Musset et le romantisme
Consulter la biographie de Musset (1810-1857) sur Wikipedia
Musset compose l’essentiel de son oeuvre entre 1832 et 1836 : cette jeunesse permet de mieux comprendre le choix de ses thèmes et de ses personnages. Un épisode marque sa jeunesse, le premier amour, en 1828, que Musset évoque dans La Confession d’un enfant du siècle et qui fut aussi la première trahison : auprès de sa maîtresse il a surpris « un de [s]es amis les plus chers ». « Le monde a perdu sa transparence », déclare-t-il. C’est de cette époque que date le dédoublement dans la représentation qu’il va donner de l’amour. L’amour est douleur, car c’est une quête éperdue de sincérité, toujours déçue. Ainsi, pour fuir cette douleur, mieux vaut le prendre à la légère, se livrer au libertinage, voire à la débauche. On retrouvera cette dualité dans les deux personnages des Caprices, Coelio qui aspire à un amour pur et absolu comme le ciel dont il porte le nom, et Octave qui multiplie les conquêtes.

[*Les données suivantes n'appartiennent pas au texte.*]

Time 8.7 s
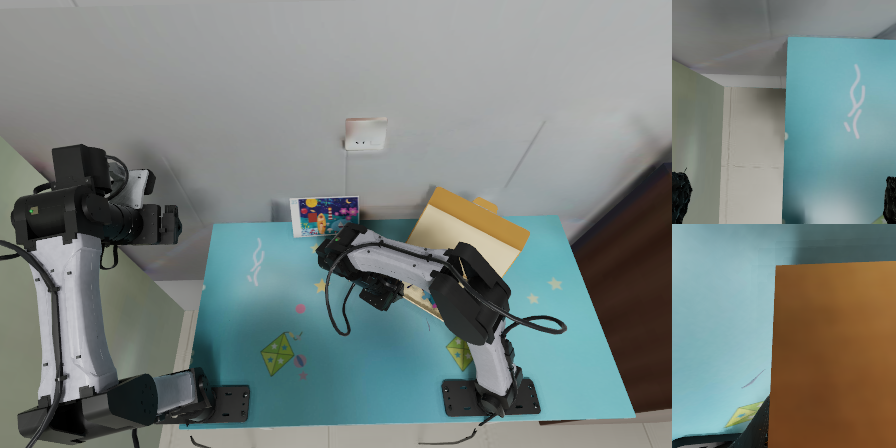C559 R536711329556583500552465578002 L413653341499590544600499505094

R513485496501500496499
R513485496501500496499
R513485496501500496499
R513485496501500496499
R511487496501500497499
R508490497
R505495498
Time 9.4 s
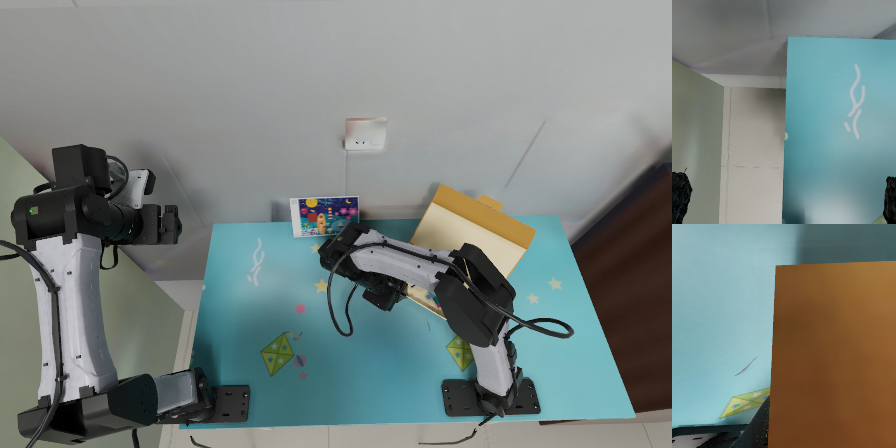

En 1827, Musset est présenté à Victor Hugo, et entre au Cénacle, groupe qui réunit, chez Hugo ou chez Nodier, les artistes de l’époque regroupés sous la bannière du « romantisme ». Il est remarqué de tous : beauté, talent littéraire, conquêtes féminines, il semble avoir tous les atouts pour connaître le succès. Ces jeunes écrivains proclament alors leur opposition au classicisme. Au théâtre le drame romantique se crée, avec des Préfaces (celles de Cromwell, 1827, d’Hernani, 1830) qui en expliquent les révoltes : elles refusent la règle des trois unités et exigent une absolue liberté dans le mélange des genres et des tons. On reconnaît beaucoup de traits romantiques chez Musset, l’excès du sentiment, le désir de croire en la passion totale et unique, une certaine forme de désespoir devant la médiocrité du quotidien. Mais, en même temps, il refuse les excès du drame romantique, qu’il juge à la fois trop engagé et trop sérieux. L’échec de la Nuit vénitienne, au théâtre de l’Odéon, en 1830, le conduit à choisir de ne pas faire jouer son théâtre, mais de le faire lire. Ainsi naît « Un Spectacle dans un fauteuil » : c’est dans la deuxième livraison, en 1834, qu’est intégrée la pièce les Caprices de Marianne, d’abord parue dans la Revue des Deux Mondes, en 1833. Ce choix lui offre en même temps une grande liberté dans la structure, qui n’a plus à se soucier des contraintes de la mise en scène, et il peut donner libre cours à sa fantaisie. Mais ni totalement romantique, et plus tout à fait classique, son oeuvre déconcerte le public.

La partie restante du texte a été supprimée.